On Nov. 22 the team served a Thanksgiving Dinner to the residents living at the hotel.

“Two of our members cooked the Thanksgiving meal in our church kitchen. They packed up individual meals for our shut-in seniors. Then they went, along with Amy Hassa, Mickey Riggin and other volunteers, to serve the meal in the hotel parking lot,” said Ross.

“I’m sure I saw big smiles behind those masks!”

Ross added that discussions are underway to start a small group ministry at the hotel.

This story is a follow up to “First UMC of Mays Landing: Feeding the Hungry in Southern NJ” in the July Relay)

Hope and Possibility Still Alive at Roseland UMC

It was a little over a year ago when the Community of Hope Center at Roseland UMC in Fairfield, NJ, opened A·cad·e·ME  for  the elderly, youth and those with special needs throughout the community to make it stronger and more sustainable and to serve as a good model for others to replicate.

Two years earlier Roseland UMC, led by Rev. Michael Kim, and Fairfield UMC had merged under the guidance of former Gateway North District Superintendent Manuel Sardiňas so that resources could be combined to renovate the buildings that needed extensive repairs and protect the future of the church.

Today, with the philosophy that all things are possible for people who are intellectually or developmentally disabled, the Hope Center continues to offer programs, employment services and job placement services virtually during a time when their clients need them most.

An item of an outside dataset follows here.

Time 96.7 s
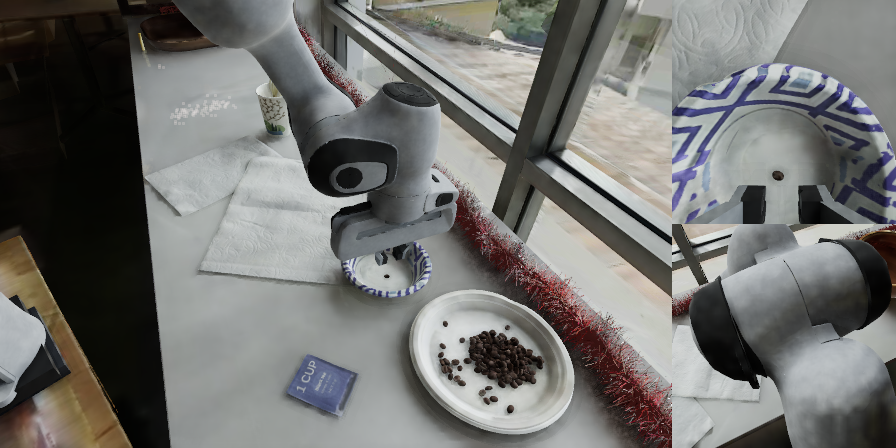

The organization has over 65 individuals working in the community using these services.

“The center itself has been profitable and has been completely self-sustaining,” said Ted Mayer, a lay leader of Roseland UMC who was one of the catalysts behind the new Hope Center, bringing with him extensive experience in serving the special needs population. He added that it is generating more than $3,500 per month in rental income for these services.

“That money flows back to Roseland and has kept both the administrative staff’s and the pastors’ salaries there current without taking a penny of PPE money,” said Mayer.

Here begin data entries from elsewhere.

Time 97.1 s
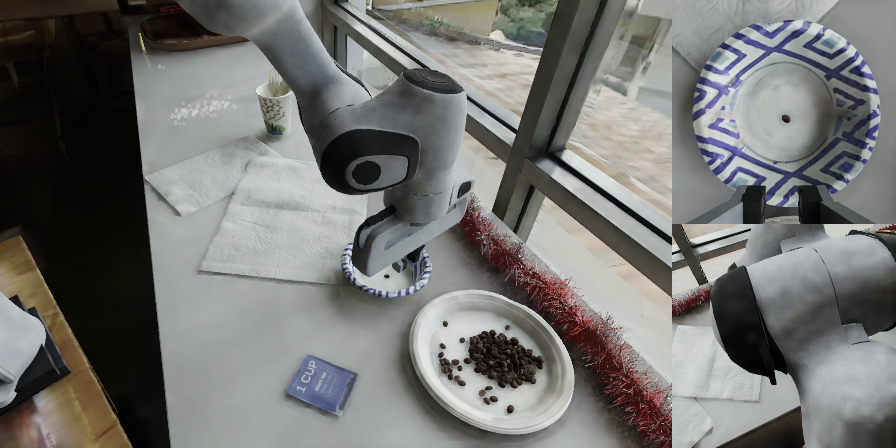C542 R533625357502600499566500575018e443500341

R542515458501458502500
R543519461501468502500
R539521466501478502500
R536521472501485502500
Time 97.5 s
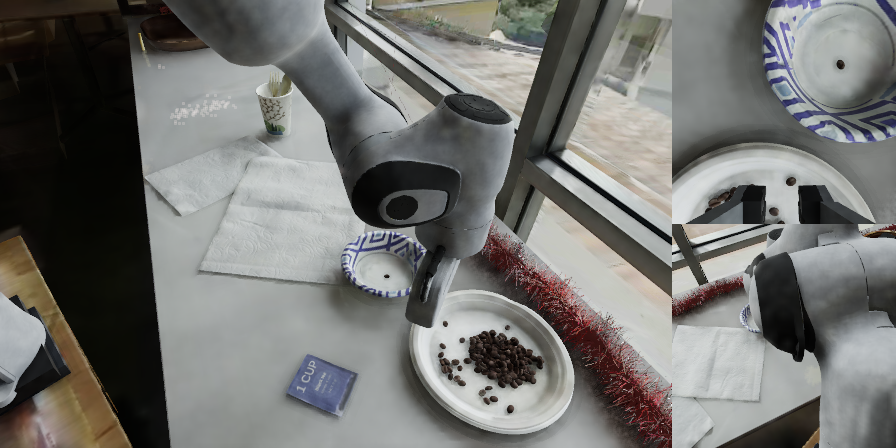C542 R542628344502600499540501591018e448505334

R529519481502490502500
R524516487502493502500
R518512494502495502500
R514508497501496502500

He estimated that if the educational classes led by Fairfield-based A·cad·e·ME were live, the rental income would likely be double that. Mayer’s son, Clarke leads classes in photography, computer design, CPR, food prep, music, gardening, job coaching, English-as-a-Second-Language, Spanish, Chinese and filmmaking. There’s even a greenhouse being planned in the yard to serve as another learning center for students.

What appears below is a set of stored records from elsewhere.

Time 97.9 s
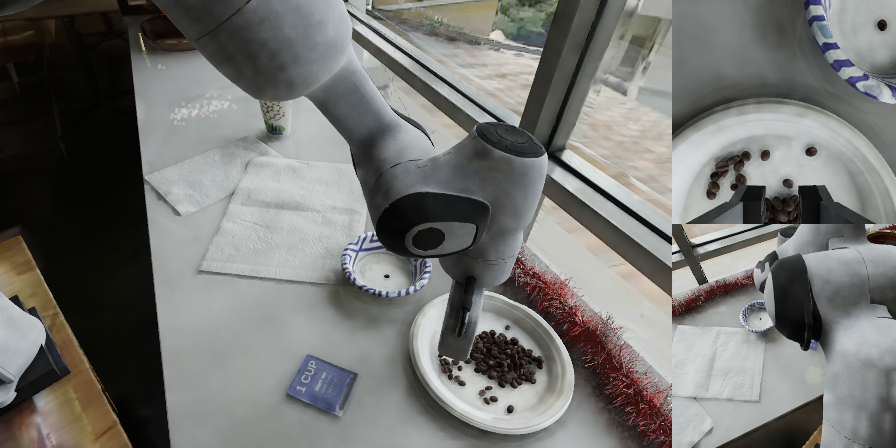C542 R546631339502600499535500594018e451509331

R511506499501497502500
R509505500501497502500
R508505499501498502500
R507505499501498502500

A·cad·e·ME is for students who are eager to learn skills tailored specifically to their interests. The group’s mission is to prepare people to work with time, education and the needed skills. Their courses offer opportunities to master practical skills for career advancement training or personal enrichment. Prior to the pandemic, this all happened in an engaging modern classroom environment at Roseland UMC.

“The center itself is doing well along with outreach to two other churches that have nowhere else to go, providing us with additional sources of revenue,” said Mayer. “All in all, given both the challenges many churches and their congregations are facing, we truly have been blessed.”

As noted by Mayer, the proceeds of this program are in part returned to the church, so that as the program grows, it becomes a sustainable solution to financial shortfalls that many churches face.

A year ago, Mayer said, “This model gives hope to churches who may be struggling with their identity and their future, creating new vitality.” Those words have only become amplified in the last several months as quarantining has kept many of their clients sequestered to their homes, and churches struggle with creating enough sustainable revenue.

To view the Relay story from November 2019, visit here.

Gateway North District Superintendent William M. Williams III recently met with Mayer who again expressed a strong interest in developing more hope centers like this one.

“We talked about a sustainable niche being created as a result of the pandemic for this type of ministry.  We’re both willing to invest conversation and knowledge into churches that want to build a similar model of hope in their communities. I’m excited about the possibilities.”